Ever since 17 December 2010, the MENA region has been convulsing with different - and at times adversative - spasms. Pro-democracy protestors who are challenging the Kafkaesque world they have inhabited in for long decades are being confronted by the fierce opposition of those in power or those benefiting from it. However, despite all those painful struggles erupting hither and thither, most pundits still maintain that the Israeli-Palestinian conflict remains a central political hub in the Arab and Muslim worlds. Even those who would suggest that this conflict has simply been overtaken by others - such as those involving Iran, Libya, Syria, Yemen or Bahrain - seem to miss the point that many Arabists and foreign-policy mandarins have long acknowledged as a truism, namely that Palestine remains in the political imagination of the Arab and Muslim masses even though the uprisings are not generated or conducted by the Palestinian issue alone.

Yet today, with the Palestinian Fatah and Hamas factions having been coaxed into an arrangement of reconciliation by a concatenation of factors (not least Palestinian public opinion and the 'Arab Spring'), many observers are wondering what will happen next September if Palestinians were to request the UN to recognise their independent Palestinian state within its 1967 borders. What indeed could happen with such a bid for UN statehood if Palestine were to become the 193rd member of the UN rather than have the PLO continue its Observer Status as it has done since UNGA Resolution 3237 (XXIX) was adopted on 22 November 1974? In fact, would the outcome of this possible bid translate into recognition of Palestinian full statehood or else into an admission of Palestinian membership but not necessarily as a state? Would such a step facilitate greater access to international courts and other bodies? Would it then alter the mechanics of the Fourth 1949 Geneva Convention and Israeli legal obligations as an occupying power toward the new 'Palestine' and its Palestinian 'citizens'?

Let us for the sake of argument moot that Palestinians overcame the anticipated US veto at the UN Security Council, acquired a two-thirds majority in the General Assembly and gained statehood. What will happen the following day? How does the drying ink on paper translate into fluid facts on the ground? Will the Israeli forty-four year pernicious occupation - with its myriad discriminatory tools - vanish overnight? In short, is there a robust Palestinian strategy that effectively consolidates the tactics being deployed at this time to counter the understandable Israeli hasbara (propaganda) machine that has already gone into overdrive against such putative statehood? What will be the reactions of the US Administration and Congress to such a unilateral move? What about the otiose Quartet with its envoy Tony Blair or the equally otiose 22-member Arab League? In short, what is the trajectory being drawn that renders a state that is ostensibly sovereign on paper to become truly sovereign on the ground too? Having fought the psychological battle and perhaps broken the political glass ceiling, where does this new 'Palestine' alongside Israel go next - juridically, economically, physically and politically?

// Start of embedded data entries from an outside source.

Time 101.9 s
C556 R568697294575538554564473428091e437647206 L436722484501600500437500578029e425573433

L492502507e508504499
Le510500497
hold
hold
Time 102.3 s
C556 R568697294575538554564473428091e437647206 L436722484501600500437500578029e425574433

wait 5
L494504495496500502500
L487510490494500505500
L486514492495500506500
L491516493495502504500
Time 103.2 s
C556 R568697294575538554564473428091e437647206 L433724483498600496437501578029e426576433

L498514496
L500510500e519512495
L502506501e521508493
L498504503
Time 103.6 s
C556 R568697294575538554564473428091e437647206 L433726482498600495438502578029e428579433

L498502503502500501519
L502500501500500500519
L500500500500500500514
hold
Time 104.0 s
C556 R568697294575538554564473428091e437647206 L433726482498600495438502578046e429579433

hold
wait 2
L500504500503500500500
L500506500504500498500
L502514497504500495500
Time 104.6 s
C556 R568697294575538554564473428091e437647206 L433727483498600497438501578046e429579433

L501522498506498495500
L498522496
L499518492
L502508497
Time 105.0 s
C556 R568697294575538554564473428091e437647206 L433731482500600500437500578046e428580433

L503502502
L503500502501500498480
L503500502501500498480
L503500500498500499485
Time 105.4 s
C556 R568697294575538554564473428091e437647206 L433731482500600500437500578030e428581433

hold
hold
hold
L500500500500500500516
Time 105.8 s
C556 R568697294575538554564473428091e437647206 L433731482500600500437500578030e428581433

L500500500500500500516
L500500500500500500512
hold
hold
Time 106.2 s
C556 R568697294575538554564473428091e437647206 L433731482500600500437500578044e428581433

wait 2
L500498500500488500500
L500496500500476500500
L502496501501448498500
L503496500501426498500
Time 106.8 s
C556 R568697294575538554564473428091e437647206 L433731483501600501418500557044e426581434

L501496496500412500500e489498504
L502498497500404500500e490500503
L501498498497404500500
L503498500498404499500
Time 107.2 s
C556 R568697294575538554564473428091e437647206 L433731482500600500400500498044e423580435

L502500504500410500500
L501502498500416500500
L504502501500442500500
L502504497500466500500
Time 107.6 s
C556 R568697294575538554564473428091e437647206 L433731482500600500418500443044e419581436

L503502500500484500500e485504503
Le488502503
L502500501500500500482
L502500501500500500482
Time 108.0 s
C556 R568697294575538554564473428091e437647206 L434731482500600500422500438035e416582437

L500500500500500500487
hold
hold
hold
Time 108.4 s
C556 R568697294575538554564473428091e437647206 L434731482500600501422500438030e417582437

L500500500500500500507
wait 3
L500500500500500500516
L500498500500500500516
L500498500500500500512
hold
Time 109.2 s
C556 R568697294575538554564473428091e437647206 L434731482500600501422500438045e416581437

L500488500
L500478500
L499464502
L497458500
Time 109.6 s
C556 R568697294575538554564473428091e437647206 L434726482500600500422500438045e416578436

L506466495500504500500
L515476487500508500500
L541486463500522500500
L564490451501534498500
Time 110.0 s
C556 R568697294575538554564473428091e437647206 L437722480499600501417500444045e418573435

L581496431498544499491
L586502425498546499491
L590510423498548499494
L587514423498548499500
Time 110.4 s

Whilst Palestinians are doing their homework, I hope Israeli political leaders will also heed to those opinions articulated by Nimoy or others and appreciate that a just solution for the Israeli-Palestinian conflict is as much in their interest as it is in that of Palestinians. Otherwise, if a Palestinian gamble for virtual statehood is met by the usual Israeli intransigence, the outcome could become more deleterious for both peoples let alone more volatile for the Arab Spring of the MENA region.